Americans experienced both the tax-funded bailout of major financial institutions and the lack of any real assistance for the at-risk homeowners during the 2008 subprime mortgage crisis. Millions of mortgage holders lost their homes because the US government prioritized protecting wealthy investors and lenders on Wall Street over Americans on Main Street. Elected officials, regulators, and policy makers failed to provide effective solutions to save homeowners from foreclosure because it represented a moral hazard, defined by the FDIC as “the incentive for increased risk- taking that is present in deposit insurance.” As the founder and CEO of the Neighborhood Assistance Corporation of America, I witnessed this during our massive HomeSave events, where tens of thousands of homeowners were counseled to obtain an affordable mortgage payment. The government’s failed assistance programs
stand in contrast to NACA’s private agreements with major lenders, servicers, and investors, which saved over 500,000 homeowners from foreclosure.

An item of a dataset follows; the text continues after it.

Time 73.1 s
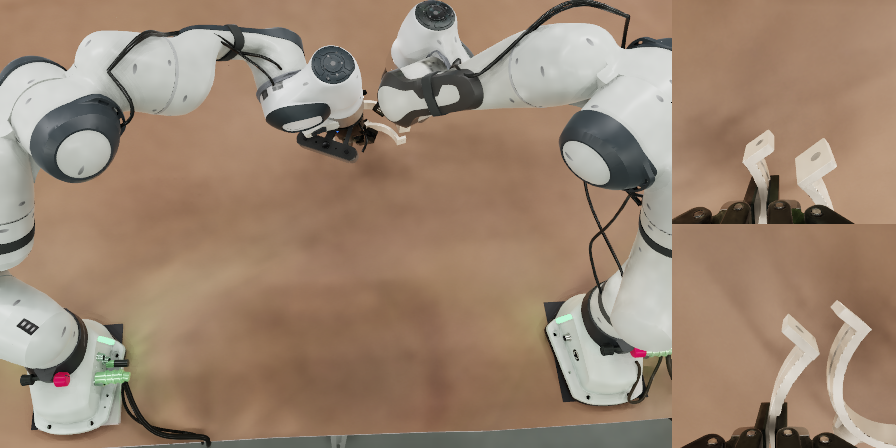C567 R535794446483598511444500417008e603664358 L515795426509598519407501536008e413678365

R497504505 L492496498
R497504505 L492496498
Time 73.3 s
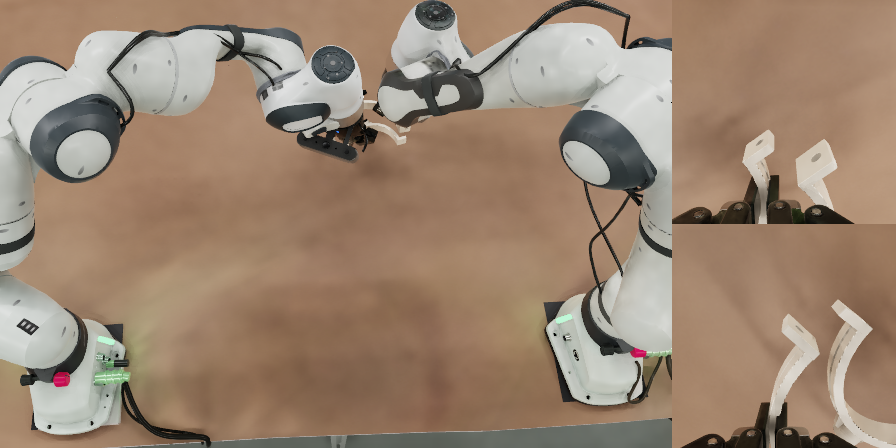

NACA, as a depositor in SVB, played by the rules and kept its account balance at
$240,000 to ensure FDIC insurance. However, NACA, like many other organizations that adhered to the rules, received a lower return. Currently, the government is
bailing out wealthy investors, venture capitalists, hedge funds, and the high rollers with deposits in the millions. The costs of this bailout will be borne by bank customers with additional FDIC fees.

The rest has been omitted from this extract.